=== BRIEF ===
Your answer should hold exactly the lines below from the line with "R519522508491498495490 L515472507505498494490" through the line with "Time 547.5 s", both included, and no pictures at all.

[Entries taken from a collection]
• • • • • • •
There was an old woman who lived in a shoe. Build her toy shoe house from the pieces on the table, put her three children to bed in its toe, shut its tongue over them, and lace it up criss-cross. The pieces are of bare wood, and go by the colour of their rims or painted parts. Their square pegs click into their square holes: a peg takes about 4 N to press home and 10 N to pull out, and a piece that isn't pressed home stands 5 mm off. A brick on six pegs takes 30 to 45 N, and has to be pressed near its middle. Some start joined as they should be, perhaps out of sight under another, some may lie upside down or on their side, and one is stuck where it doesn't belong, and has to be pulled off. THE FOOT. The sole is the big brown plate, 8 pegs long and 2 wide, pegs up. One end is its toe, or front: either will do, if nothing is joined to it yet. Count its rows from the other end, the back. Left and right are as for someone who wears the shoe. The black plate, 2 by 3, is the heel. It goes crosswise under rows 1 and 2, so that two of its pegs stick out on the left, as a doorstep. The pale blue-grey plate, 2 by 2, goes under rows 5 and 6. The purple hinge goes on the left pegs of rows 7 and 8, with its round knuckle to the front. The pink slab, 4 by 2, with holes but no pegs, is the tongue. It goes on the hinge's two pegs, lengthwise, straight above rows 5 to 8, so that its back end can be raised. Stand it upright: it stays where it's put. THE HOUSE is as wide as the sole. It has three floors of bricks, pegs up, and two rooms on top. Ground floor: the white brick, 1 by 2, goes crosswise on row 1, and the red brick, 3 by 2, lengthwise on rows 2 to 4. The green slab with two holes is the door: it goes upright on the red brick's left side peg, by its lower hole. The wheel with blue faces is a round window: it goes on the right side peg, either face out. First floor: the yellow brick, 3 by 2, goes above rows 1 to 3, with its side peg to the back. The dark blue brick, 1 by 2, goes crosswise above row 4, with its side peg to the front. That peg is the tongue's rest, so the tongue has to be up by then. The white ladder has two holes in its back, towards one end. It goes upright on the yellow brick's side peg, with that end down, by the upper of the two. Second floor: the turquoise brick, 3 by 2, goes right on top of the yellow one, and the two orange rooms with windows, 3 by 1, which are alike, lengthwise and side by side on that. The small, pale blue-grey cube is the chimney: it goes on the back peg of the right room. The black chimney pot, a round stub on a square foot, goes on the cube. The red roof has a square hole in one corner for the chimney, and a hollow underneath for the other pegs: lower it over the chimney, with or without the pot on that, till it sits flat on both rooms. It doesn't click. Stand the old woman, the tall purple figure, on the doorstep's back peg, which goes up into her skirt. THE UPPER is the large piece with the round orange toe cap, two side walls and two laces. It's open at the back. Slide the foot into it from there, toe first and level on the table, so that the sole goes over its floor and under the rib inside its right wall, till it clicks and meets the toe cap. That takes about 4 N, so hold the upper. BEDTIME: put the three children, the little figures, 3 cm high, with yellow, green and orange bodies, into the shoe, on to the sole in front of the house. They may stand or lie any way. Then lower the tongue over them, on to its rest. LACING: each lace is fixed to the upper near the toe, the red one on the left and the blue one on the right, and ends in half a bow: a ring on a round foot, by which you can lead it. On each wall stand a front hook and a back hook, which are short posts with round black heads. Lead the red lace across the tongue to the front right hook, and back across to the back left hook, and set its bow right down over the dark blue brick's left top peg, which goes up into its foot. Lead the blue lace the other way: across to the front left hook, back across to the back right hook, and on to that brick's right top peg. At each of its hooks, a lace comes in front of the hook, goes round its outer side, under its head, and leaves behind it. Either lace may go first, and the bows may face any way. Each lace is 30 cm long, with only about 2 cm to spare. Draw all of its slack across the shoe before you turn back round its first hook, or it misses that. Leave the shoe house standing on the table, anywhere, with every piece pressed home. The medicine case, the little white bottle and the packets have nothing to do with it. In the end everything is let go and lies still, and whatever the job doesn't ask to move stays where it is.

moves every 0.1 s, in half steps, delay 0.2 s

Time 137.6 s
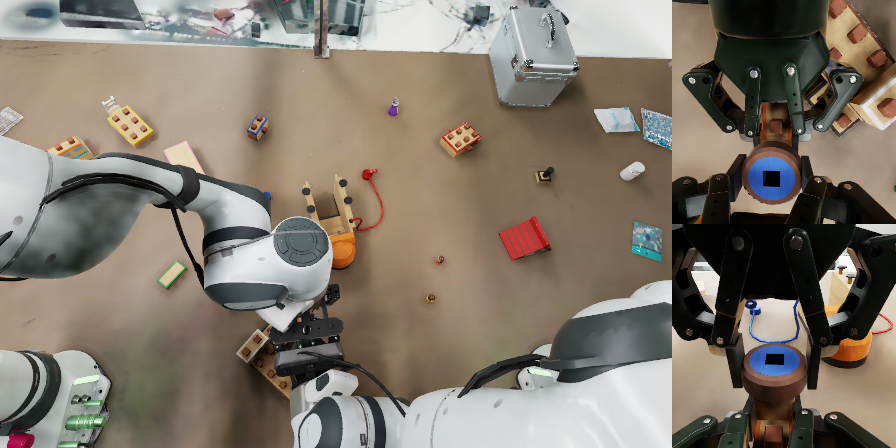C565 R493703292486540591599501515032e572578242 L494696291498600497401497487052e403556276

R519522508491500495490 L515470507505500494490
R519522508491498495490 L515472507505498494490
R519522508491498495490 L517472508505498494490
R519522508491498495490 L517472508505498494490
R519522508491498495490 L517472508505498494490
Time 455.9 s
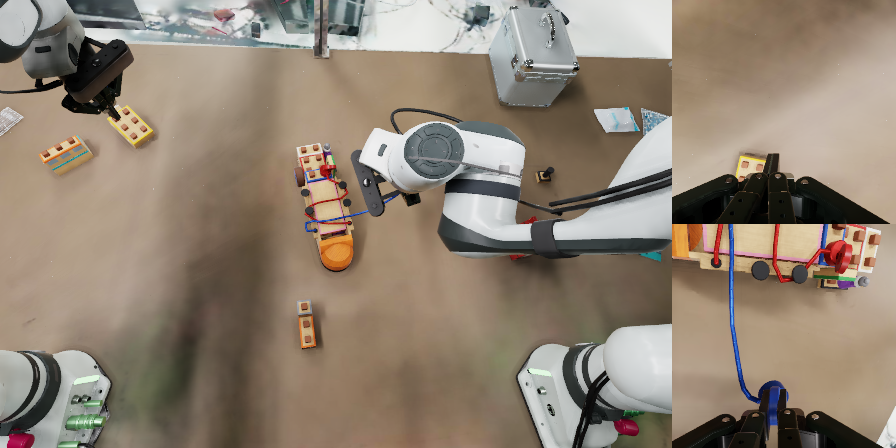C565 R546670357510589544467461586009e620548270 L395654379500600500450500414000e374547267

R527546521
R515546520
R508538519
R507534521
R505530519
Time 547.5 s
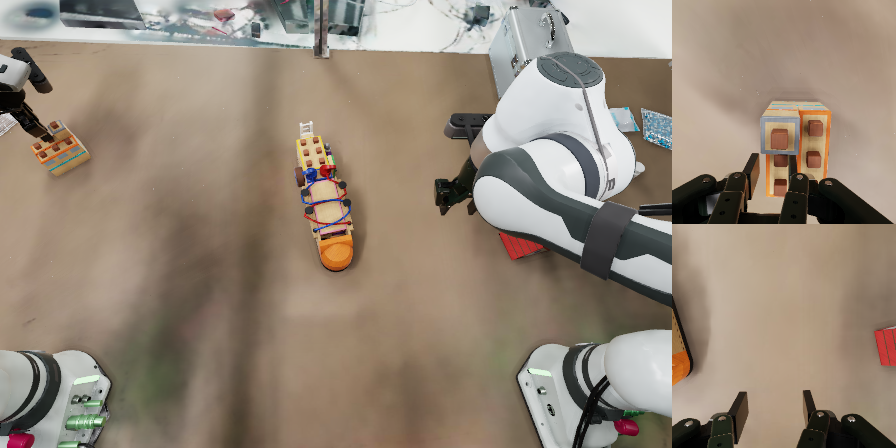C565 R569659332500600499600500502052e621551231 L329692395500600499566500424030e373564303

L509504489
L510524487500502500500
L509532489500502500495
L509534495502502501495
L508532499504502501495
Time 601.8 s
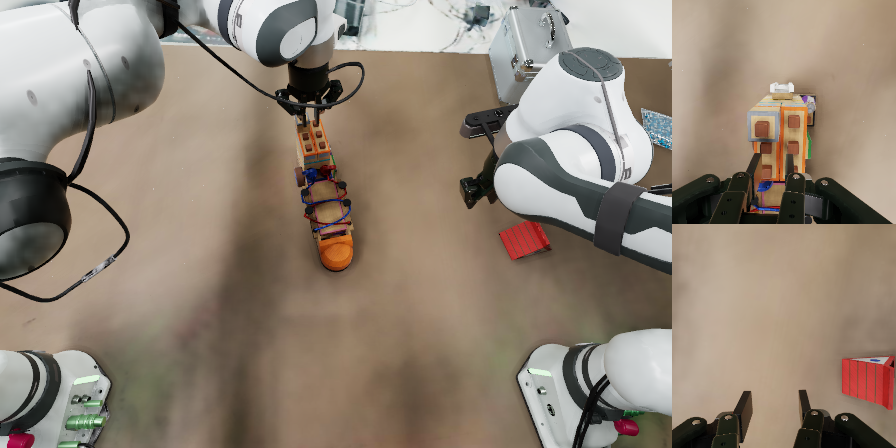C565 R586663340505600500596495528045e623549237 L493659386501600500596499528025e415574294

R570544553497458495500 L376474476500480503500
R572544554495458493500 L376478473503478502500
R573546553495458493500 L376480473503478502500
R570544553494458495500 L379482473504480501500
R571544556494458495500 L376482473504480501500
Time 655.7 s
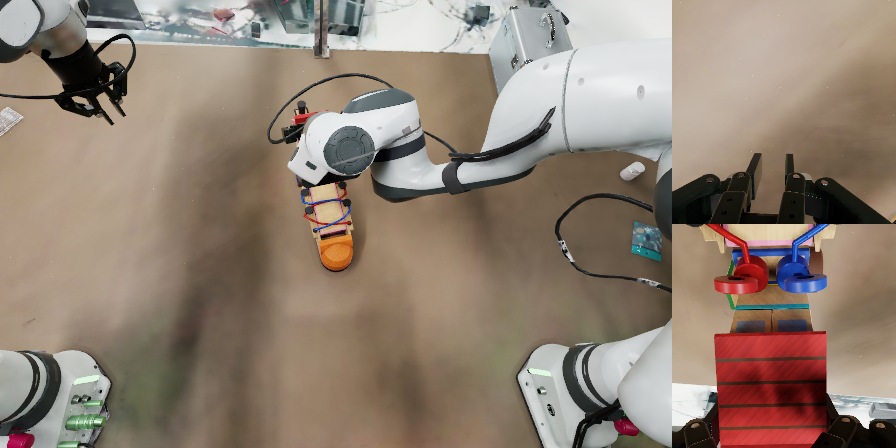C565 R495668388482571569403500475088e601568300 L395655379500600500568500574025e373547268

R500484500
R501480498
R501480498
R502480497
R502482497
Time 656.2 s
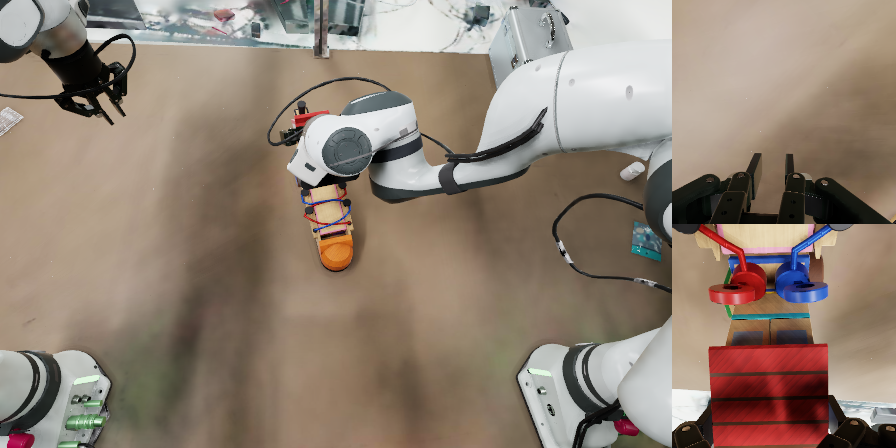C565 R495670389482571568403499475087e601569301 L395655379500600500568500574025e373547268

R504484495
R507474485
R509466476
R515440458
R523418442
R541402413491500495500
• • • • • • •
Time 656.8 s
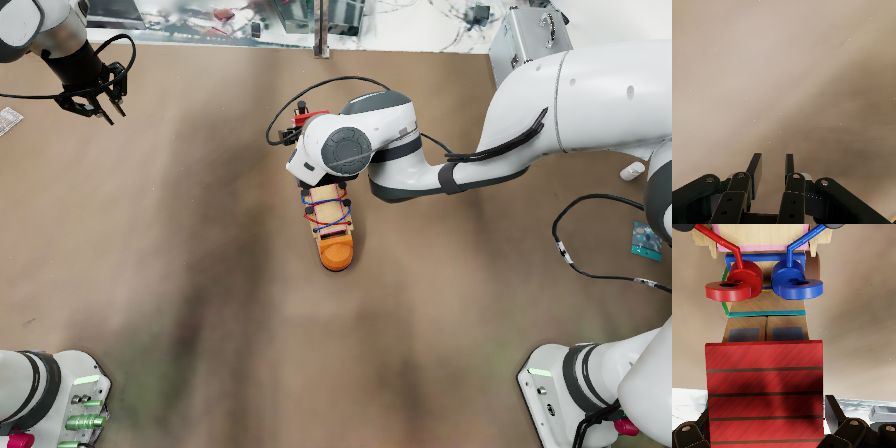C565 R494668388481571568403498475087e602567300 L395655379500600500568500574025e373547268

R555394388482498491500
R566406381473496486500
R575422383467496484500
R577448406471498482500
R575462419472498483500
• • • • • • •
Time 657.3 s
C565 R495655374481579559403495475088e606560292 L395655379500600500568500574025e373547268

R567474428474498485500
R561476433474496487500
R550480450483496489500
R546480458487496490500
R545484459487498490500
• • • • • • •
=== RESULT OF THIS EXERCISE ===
R519522508491498495490 L515472507505498494490
R519522508491498495490 L517472508505498494490
R519522508491498495490 L517472508505498494490
R519522508491498495490 L517472508505498494490
Time 455.9 s
C565 R546670357510589544467461586009e620548270 L395654379500600500450500414000e374547267

R527546521
R515546520
R508538519
R507534521
R505530519
Time 547.5 s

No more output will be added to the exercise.